I don't know. I'm kind of at a cross road right now in my carrier, academically.... Really, a lot of things.

But I've been thinking about my artistic ability recently. More, I've been confronted to think about my artistic abilities and what they really are, and also what purpose they may serve for me and others in the future. I recently had someone who is a friend but didn't want to hurt my feelings come out about how he feels about my artistic abilities.... in the middle of me trying to design a logo for him. I think he was frustrated about the long process the logo was taking and got kinda upset over it. I don't know why he felt like attacking me particularly because... well, we're supposed to be friends (Or at least internet acquaintances) and I'm trying to provide a service for him. Bah, it doesn't really matter.

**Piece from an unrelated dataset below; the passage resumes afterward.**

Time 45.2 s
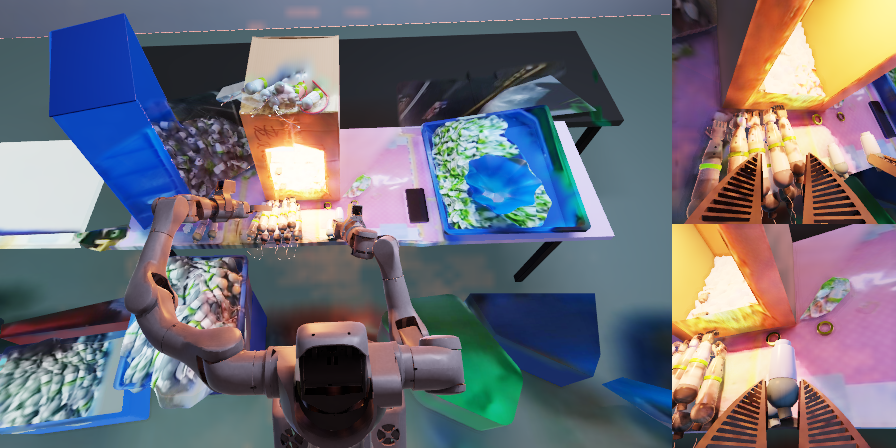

The point is, I kinda took what he said to heart. I think it's because I can be kinda a perfectionist and he (Like the few other people who have actually critiqued my work) only point out flaws that usually I know I'm making - and when people point them out, it only magnifies them to me. Like, a scary degree. I feel powerless to my own faults.

So the thing is, I'm not a very confident artist. Not that a ton of artists are, but recently I've been questioning my own abilities. It's weird thinking this way - for my entire life I ignored (bad) criticism even though I knew I was terrible, because I figured over time I'd improve (And I guess I did). But now that I'm an adult and expected to make an income, I don't know.... suddenly I get super critical because I know I'm not doing stuff for free anymore. And then I start thinking about all the time I wasted not learning to do more, to not focus on my art drive. I should have. I would be a better artist then I think I am now.

But, well that didn't happen. So now what? Well I don't know. I'll probably always be doodling, but art as like a carrier? Or even to make money? I mean seriously, I feel like my art is terrible, and the fact that no one takes any interest in what I do just makes it worse, like.... you know, I'm not good enough for people to even care to say something. But I know there's more going on there it just feels that way to me, you know?

But anyways, carrier. I went to College for Graphic Design, but I've been thinking about it lately, and honestly if I don't get my dream job (Making games!) I don't know if I want "Graphic Designer" to be a fall-back. Like I'm totally cool with making logos, I find them fun to make, but I don't want to do advertising. I know that that stuff doesn't lie per-say, but I personally don't want to be part of something that I would look at and ask, is this honest? I also don't like the idea of perpetuating social standards like the blatant sexism that is in a lot of advertising these days.

But one of the main reasons I decided on Graphic Design instead of another art field is because I'm not confident in my real artistic skills. So what do I do then? Well... I don't know.

That's why this is a breaking point. I'm trying to decide if I'm going to continue down a artistic carrier path, or if I'm going to ditch it for something like Computer Science or something else more mundane.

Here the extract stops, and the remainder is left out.